Tenant Farming in Oklahoma
Agricultural Unions
The Farmers’ Union is an example of a more generalized union that found great success by advocating for the practical needs of all farmers. Though it was founded in Texas in 1902, the Farmers’ Educational and Cooperative Union of America, commonly known as the Farmers’ Union, quickly made its way to the Oklahoma and Indian Territories. After a brief period of separation, the two branches united into one organization, first called the Indiahoma Farmers’ Union and eventually simply the Oklahoma Farmers’ Union.
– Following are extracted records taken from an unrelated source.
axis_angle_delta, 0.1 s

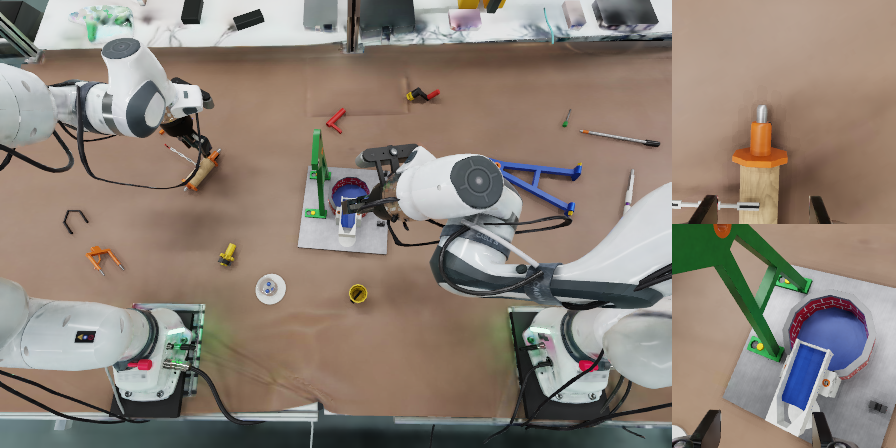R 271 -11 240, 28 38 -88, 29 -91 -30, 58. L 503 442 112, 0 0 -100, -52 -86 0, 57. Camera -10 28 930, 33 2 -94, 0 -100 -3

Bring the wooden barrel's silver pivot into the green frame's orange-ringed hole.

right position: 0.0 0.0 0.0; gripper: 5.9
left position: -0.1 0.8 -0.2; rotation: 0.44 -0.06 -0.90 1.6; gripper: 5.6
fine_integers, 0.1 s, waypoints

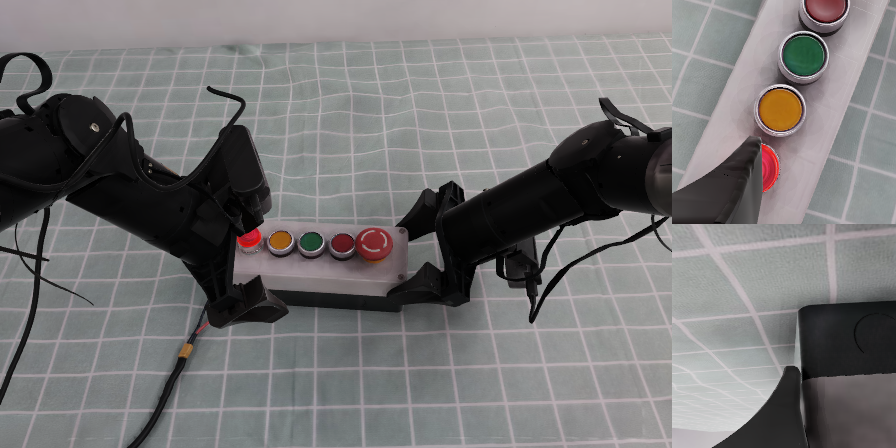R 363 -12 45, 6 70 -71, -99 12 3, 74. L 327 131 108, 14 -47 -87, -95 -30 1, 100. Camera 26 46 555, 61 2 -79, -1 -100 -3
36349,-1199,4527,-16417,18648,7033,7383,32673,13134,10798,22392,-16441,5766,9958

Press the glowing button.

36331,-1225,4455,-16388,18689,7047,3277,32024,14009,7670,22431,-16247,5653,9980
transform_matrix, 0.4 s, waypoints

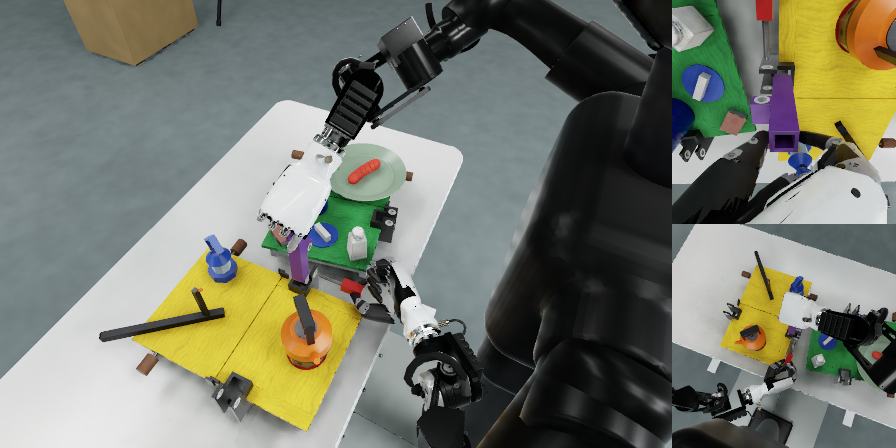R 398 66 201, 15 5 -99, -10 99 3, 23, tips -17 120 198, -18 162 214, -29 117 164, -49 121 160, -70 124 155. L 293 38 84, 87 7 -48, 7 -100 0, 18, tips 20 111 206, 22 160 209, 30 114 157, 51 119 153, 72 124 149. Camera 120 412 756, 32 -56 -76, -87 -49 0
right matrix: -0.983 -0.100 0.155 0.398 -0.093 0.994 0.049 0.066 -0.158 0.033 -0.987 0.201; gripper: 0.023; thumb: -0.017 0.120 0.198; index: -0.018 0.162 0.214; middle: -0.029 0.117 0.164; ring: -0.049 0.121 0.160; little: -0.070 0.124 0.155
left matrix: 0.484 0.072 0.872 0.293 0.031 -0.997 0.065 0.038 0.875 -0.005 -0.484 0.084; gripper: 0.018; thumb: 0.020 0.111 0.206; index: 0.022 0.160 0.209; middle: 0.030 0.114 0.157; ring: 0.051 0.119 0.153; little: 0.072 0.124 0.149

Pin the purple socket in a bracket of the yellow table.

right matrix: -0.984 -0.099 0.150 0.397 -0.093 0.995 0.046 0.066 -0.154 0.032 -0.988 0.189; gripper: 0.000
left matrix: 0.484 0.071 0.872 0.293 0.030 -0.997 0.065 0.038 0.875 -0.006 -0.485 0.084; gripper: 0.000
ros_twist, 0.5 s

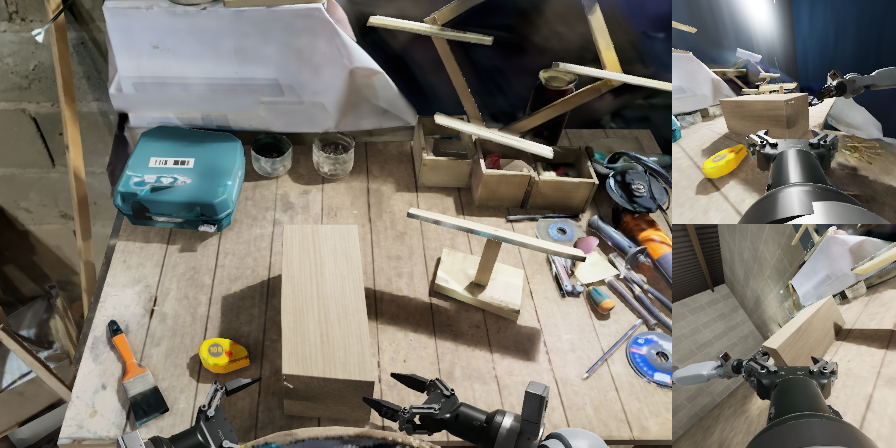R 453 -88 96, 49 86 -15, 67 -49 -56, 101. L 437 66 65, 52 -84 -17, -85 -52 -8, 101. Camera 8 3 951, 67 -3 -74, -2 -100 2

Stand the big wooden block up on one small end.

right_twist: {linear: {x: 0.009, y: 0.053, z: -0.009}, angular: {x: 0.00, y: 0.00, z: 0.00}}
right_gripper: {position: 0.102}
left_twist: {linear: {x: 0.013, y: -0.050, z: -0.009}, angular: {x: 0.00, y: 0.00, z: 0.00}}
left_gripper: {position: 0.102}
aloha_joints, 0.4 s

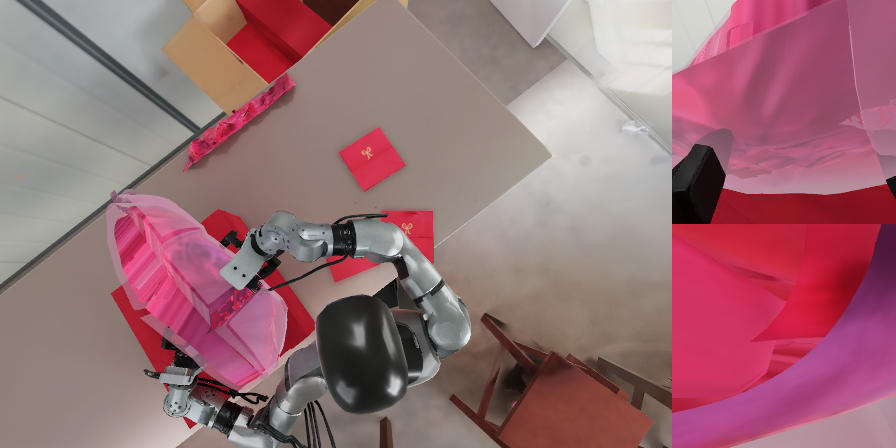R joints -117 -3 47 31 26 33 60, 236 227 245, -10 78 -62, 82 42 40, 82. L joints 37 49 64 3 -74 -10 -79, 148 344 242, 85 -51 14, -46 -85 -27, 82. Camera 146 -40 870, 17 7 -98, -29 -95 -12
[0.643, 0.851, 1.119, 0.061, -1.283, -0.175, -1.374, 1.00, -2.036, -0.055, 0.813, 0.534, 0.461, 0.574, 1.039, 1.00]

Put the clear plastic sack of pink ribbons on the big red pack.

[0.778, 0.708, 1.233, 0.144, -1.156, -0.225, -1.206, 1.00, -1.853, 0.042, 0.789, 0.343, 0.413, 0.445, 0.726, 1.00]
This union was heavily modeled after the Farmers’ Alliance, with a primary focus on the establishment of cooperative businesses ranging from grain elevators and stores to insurance companies and newspapers. The business enterprises helped farmers escape the exploitative systems that trapped them in debt, while the union newspaper provided political content alongside practical farming tips.
Indiahoma Farmers’ Union charter for a union chapter in Cleo, Oklahoma (M1989.011, Katie Edwards Bemo Mitchell Collection, OHS).
The Farmers’ Union advocated for small farm owners and tenants equally, recognizing that they shared many similar problems and could work together to improve their collective lot. They railed against the greed and exploitation of bankers and land speculators—enemies of both groups—and explicitly banned them from joining the organization.
Still, the Farmers’ Union remained largely apolitical in practice and kept their advocacy in the range of the current political and economic system. Whereas other unions argued for the end of landlordism and the redistribution of land, the Farmers’ Union provided economic support in the form of communal resources and a sense of camaraderie between small farm owners and tenants. This strategy proved fruitful, and the Farmers’ Union remains in operation today.
A Farmers’ Union grain elevator in Kansas (image courtesy of the Library of Congress).
Men stand in front of a Farmers’ Union office in Louisiana. A handwritten sign on the window says “We get our berries sold for 13 cents. Coop Auction” (image courtesy of the Library of Congress).